“Mind if I sit down, Horst?”
“Help yourself, Brummie,” said Horst, moving further along the bench to make room.
“I’ve come to apologise about yesterday,” said Brummie bluntly.
“Sarge send you?”
“Not exactly, he said it was up to me. He told me a few things that I didn’t know and said to think it over, sleep on it, then decide. I’ve thought it over, and I realise I was well out of order. The thing is this, Horst, although the lads call me Brummie, I’m not from Birmingham, I’m from Coventry.”
“Ahh!” said Horst knowingly. “I told Sarge there would be a reason. Were you bombed out?”
“Twice! The first time from the lovely little house that my parents had scrimped and saved to buy. Then about a month later from the temporary accommodation we had been allocated.”
“I’m so sorry, Brummie, that must have been devastating. You would have just been a kid?”
“I was nine, but I remember coming out of the Anderson shelter after the raid and finding our house just a pile of bricks and burning wood. My mother broke her heart.”
Horst nodded but said nothing.

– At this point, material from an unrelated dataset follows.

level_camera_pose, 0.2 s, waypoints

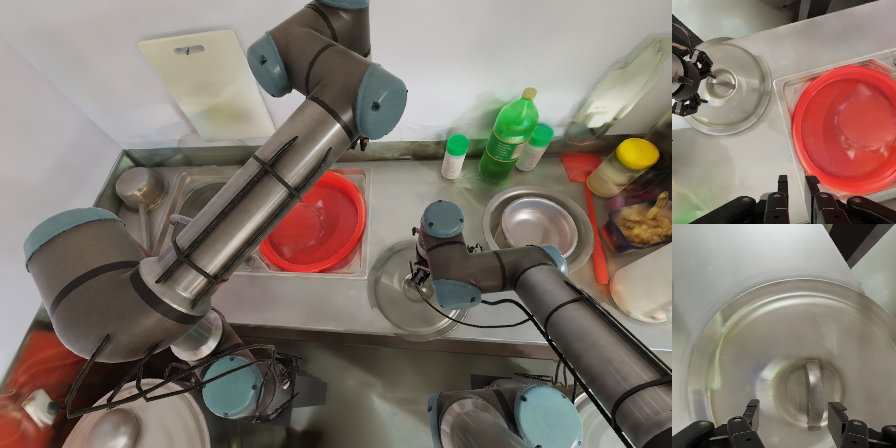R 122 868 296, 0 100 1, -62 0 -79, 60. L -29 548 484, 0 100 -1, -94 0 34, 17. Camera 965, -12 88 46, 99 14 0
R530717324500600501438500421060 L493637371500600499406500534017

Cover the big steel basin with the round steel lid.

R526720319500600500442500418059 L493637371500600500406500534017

Words wouldn’t ease this pain.
“Last night Sarge told me a few things about how it was in Germany during the war. He said that as far as bombing went, Germany had it far worse than we did. Is that right, Horst?”
“I only have hearsay from people I served with who were receiving letters from home, what I’ve read since the end of the war and of course my own experience, but apparently Germany did have a lot more casualties. The latest estimate puts the figure—most of whom were women and children, by the way—at well over half a million, and before you say, ‘Serves you right! You started it!’, you’re right Brummie, we did start it.”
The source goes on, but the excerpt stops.